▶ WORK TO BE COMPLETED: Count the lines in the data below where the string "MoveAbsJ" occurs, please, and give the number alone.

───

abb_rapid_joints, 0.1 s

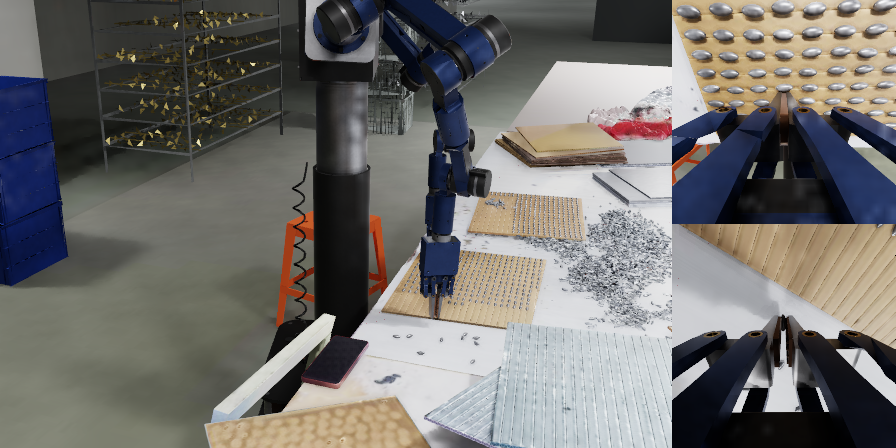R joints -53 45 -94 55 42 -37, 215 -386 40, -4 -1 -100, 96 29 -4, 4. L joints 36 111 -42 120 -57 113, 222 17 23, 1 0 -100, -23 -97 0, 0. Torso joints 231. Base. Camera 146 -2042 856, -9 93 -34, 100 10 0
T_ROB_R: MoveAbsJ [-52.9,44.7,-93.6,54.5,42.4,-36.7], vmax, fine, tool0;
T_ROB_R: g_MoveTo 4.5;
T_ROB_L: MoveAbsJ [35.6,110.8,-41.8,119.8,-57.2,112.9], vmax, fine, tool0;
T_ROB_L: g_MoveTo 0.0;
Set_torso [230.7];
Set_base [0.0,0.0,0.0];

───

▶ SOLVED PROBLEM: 2